Researchers developed and validated AI-enhanced ECG models using both ECG waveforms and routinely collected EHR data to determine whether these tools could better stratify OHCA risk. The case-control study matched participants according to age and sex before assessing model performance in temporal validation cohorts. 

The multimodal AI-enhanced ECG and EHR model achieved the strongest predictive performance, with an area under the receiver operating characteristic curve of 0.83 and an area under the precision recall curve of 0.44. These results significantly outperformed models based solely on ECG or EHR data. 

Real-World Performance of AI-Enhanced ECG Screening 

To evaluate clinical relevance, investigators tested the AI-enhanced ECG approach in a real-world healthcare population undergoing ECG assessment. Over a 2-year follow-up period, the combined ECG and EHR model identified approximately two-thirds of individuals who later experienced incident OHCA. 

Among patients classified as high-risk by the AI-enhanced ECG model, the 2-year cumulative incidence of OHCA reached 2.4% (95% CI: 2.0%–2.8%). By comparison, individuals designated low-risk demonstrated a substantially lower cumulative incidence of 0.5% (95% CI: 0.3%–0.8%). 

These findings indicate that integrating AI-enhanced ECG analysis with clinical health records may provide a practical method for identifying patients who could benefit from closer cardiovascular monitoring or preventive interventions. 

Implications for Preventive Cardiology 

The researchers noted that current prevention strategies for sudden cardiac arrest primarily focus on patients with known structural heart disease or severely reduced cardiac function. However, many OHCA cases occur outside these traditional high-risk groups. 

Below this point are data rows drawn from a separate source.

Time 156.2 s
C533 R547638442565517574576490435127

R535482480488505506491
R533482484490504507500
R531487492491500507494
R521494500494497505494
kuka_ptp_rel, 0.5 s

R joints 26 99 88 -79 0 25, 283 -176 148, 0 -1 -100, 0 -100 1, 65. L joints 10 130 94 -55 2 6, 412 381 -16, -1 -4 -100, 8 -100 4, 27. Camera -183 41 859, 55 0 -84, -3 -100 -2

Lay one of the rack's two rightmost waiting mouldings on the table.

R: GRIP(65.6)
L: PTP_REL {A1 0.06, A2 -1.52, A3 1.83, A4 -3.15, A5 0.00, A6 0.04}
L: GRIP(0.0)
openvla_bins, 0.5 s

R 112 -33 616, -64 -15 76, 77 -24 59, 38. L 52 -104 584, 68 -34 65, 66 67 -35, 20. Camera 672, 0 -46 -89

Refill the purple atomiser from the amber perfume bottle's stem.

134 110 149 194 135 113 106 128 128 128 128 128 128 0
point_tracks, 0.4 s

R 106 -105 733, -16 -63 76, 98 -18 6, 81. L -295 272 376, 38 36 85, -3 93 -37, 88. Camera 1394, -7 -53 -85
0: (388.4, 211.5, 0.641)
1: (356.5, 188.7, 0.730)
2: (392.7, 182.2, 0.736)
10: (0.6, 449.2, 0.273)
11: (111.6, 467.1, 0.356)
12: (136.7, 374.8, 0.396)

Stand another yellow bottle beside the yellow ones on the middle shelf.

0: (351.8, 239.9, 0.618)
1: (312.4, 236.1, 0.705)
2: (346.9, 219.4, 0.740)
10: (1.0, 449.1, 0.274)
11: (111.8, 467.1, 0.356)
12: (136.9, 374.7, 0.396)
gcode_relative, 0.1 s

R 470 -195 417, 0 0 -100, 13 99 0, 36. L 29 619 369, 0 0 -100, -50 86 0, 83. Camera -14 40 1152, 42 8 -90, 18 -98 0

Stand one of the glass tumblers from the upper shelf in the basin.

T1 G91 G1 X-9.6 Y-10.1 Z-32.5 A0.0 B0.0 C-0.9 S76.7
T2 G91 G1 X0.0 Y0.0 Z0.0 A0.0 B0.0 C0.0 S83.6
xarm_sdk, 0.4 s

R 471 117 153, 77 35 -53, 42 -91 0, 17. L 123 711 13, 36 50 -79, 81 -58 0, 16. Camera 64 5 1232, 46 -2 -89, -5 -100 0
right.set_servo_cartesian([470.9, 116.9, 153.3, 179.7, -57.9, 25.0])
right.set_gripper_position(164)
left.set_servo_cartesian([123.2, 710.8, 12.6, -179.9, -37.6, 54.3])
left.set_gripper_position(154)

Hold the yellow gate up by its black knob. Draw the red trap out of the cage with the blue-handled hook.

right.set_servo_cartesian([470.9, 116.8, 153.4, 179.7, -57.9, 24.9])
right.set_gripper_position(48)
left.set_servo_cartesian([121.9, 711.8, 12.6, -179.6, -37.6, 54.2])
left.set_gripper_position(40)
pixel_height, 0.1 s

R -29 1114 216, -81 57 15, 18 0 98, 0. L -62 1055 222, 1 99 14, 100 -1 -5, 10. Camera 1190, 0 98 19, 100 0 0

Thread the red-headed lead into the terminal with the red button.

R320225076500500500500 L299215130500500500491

AI-enhanced ECG screening may therefore offer a scalable population-level approach for earlier cardiac arrest risk identification. Further prospective studies are needed to determine how these models should be integrated into routine clinical practice and whether earlier intervention could reduce mortality. 

The study also highlights the growing role of AI in cardiology, particularly in improving prediction models using routinely available healthcare data. 

Reference 

Sharma S et al. Artificial intelligence-enhanced electrocardiography and health records to predict cardiac arrest. JACC Adv. 2026;DOI:10.1016/j.jacadv.2026.102787.